NAME
Algorithm::NGram
SYNPOSIS
use Algorithm::NGram;
my $ng = Algorithm::NGram->new(ngram_width => 3); # use trigrams
# feed in text
$ng->add_text($text1); # analyze $text1
$ng->add_text($text2); # analyze $text2
# feed in arbitrary sequence of tokens
$ng->add_start_token;
$ng->add_tokens(qw/token1 token2 token3/);
$ng->add_end_token;
my $output = $ng->generate_text;
DESCRIPTION
This is a module for analyzing token sequences with n-grams. You can use it to parse a block of text, or feed in your own tokens.
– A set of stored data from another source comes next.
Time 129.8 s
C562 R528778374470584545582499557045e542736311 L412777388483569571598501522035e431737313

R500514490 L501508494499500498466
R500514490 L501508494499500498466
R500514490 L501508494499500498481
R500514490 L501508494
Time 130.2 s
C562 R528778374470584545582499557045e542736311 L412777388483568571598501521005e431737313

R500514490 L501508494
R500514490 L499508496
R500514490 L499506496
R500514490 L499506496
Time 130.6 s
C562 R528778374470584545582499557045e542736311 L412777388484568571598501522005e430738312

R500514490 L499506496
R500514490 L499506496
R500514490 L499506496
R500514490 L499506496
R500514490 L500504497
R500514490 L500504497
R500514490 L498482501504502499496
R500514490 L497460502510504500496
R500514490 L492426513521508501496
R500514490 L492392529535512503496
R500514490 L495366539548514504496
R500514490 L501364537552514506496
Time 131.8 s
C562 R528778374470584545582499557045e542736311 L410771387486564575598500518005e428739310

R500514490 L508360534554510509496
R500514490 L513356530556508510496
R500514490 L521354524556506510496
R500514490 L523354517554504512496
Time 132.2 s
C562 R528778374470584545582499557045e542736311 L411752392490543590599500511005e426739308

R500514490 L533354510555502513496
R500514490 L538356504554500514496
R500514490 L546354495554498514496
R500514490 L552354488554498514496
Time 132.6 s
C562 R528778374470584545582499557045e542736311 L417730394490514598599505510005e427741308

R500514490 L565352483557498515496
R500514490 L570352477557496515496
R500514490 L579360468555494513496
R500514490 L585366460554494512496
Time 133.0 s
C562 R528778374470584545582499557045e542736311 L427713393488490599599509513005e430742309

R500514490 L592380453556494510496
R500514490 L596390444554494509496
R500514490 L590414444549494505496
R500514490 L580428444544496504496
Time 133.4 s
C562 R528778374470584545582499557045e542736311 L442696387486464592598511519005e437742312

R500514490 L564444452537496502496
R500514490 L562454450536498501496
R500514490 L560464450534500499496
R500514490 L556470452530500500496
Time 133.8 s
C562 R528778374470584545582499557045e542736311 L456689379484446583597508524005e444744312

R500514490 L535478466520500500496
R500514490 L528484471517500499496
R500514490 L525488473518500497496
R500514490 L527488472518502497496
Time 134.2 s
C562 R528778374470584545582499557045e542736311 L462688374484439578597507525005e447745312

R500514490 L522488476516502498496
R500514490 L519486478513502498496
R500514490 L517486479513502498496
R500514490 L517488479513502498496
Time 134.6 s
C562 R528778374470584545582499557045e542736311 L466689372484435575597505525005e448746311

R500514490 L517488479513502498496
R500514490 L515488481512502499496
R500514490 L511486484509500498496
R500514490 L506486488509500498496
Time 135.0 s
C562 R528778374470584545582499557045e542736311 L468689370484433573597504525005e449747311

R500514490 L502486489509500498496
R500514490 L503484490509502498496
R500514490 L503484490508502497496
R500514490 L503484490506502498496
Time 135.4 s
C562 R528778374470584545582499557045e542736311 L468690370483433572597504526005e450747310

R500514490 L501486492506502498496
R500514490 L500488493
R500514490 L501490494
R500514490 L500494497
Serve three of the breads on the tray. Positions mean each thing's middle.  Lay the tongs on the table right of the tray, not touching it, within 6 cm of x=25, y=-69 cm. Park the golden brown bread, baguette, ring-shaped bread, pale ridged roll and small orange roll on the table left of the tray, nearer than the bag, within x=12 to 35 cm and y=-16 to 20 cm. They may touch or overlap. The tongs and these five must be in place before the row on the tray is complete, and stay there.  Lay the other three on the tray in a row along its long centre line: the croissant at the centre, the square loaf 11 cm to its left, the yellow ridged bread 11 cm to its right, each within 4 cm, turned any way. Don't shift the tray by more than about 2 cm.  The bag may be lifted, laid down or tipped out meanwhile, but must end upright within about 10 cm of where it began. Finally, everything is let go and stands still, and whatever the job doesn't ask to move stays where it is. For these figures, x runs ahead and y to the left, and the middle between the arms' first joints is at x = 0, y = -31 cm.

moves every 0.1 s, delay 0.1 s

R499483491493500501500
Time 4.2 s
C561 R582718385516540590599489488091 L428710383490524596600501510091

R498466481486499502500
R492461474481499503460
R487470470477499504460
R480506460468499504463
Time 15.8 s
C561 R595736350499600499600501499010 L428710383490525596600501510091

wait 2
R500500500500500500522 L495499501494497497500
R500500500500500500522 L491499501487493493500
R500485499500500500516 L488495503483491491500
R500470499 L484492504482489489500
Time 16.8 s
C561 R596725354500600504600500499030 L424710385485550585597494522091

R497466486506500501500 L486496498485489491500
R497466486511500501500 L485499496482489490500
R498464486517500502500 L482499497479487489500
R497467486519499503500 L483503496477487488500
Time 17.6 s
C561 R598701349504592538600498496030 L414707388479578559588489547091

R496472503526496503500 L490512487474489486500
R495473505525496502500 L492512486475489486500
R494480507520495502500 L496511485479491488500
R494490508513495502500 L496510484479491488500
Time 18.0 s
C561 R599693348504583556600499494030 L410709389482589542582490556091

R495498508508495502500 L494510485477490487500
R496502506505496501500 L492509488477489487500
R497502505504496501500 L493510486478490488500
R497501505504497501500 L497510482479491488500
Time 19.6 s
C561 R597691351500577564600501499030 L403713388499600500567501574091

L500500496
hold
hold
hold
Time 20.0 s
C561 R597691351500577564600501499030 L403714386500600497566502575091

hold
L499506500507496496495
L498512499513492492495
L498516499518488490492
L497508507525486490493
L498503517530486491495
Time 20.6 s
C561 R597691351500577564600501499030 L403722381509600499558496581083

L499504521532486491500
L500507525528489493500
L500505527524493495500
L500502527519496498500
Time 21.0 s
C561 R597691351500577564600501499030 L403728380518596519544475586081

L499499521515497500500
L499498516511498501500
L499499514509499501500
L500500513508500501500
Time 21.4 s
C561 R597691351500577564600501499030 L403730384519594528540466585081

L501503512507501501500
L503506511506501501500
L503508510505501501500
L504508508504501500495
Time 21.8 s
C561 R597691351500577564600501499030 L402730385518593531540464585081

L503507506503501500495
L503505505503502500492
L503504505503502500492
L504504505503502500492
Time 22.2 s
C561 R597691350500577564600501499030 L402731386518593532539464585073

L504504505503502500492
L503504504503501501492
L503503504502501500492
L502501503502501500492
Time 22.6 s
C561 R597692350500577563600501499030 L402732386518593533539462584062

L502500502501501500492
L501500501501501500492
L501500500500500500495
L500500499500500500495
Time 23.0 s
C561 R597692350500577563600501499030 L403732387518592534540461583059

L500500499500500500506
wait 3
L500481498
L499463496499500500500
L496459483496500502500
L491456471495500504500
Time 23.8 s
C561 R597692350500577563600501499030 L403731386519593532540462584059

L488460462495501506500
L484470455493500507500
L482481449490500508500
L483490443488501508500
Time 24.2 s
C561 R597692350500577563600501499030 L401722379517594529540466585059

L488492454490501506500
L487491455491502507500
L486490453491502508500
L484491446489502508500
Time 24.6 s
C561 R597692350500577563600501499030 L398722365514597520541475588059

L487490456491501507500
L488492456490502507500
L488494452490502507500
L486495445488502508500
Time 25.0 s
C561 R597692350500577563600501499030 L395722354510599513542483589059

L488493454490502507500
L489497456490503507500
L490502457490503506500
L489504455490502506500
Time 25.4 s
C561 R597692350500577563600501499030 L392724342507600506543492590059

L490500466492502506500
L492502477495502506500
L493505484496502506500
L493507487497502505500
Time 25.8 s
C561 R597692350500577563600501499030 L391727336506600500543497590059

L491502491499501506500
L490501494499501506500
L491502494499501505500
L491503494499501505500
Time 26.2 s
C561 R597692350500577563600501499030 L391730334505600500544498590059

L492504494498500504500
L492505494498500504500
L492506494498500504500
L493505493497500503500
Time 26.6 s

It can generate new sequences of tokens from what has been fed in.
EXPORT
None.
METHODS
- new
-
Create a new n-gram analyzer instance.
Options:
- ngram_width
-
This is the "window size" of how many tokens the analyzer will keep track of. A ngram_width of two will make a bigram, a ngram_width of three will make a trigram, etc...
- ngram_width
-
Returns token window size (e.g. the "n" in n-gram)
- token_table
-
Returns n-gram table
- add_text
-
Splits a block of text up by whitespace and processes each word as a token. Automatically calls
add_start_token()
at the beginning of the text andadd_end_token()
at the end. - add_tokens
-
Adds an arbitrary list of tokens.
- add_start_token
-
Adds the "start token." This is useful because you often will want to mark the beginnings and ends of a token sequence so that when generating your output the generator will know what tokens start a sequence and when to end.
- add_end_token
-
Adds the "end token." See
add_start_token()
. - analyze
-
Generates an n-gram frequency table. Returns a hashref of N => tokens => count, where N is the number of tokens (will be from 2 to ngram_width). You will not normally need to call this unless you want to get the n-gram frequency table.
- generate_text
-
After feeding in text tokens, this will return a new block of text based on whatever text was added.
- generate
-
Generates a new sequence of tokens based on whatever tokens have previously been fed in.
- next_tok
-
Given a list of tokens, will pick a possible token to come next.
- token_lookup
-
Returns a hashref of the counts of tokens that follow a sequence of tokens.
- token_key
-
Serializes a sequence of tokens for use as a key into the n-gram table. You will not normally need to call this.
- serialize
-
Returns the tokens and n-gram (if one has been generated) in a string
- deserialize($string)
-
Deserializes a string and returns an
Algorithm::NGram
instance
SEE ALSO
AUTHOR
Mischa Spiegelmock, <mspiegelmock@gmail.com>
COPYRIGHT AND LICENSE
Copyright 2007 by Mischa Spiegelmock
This library is free software; you can redistribute it and/or modify it under the same terms as Perl itself.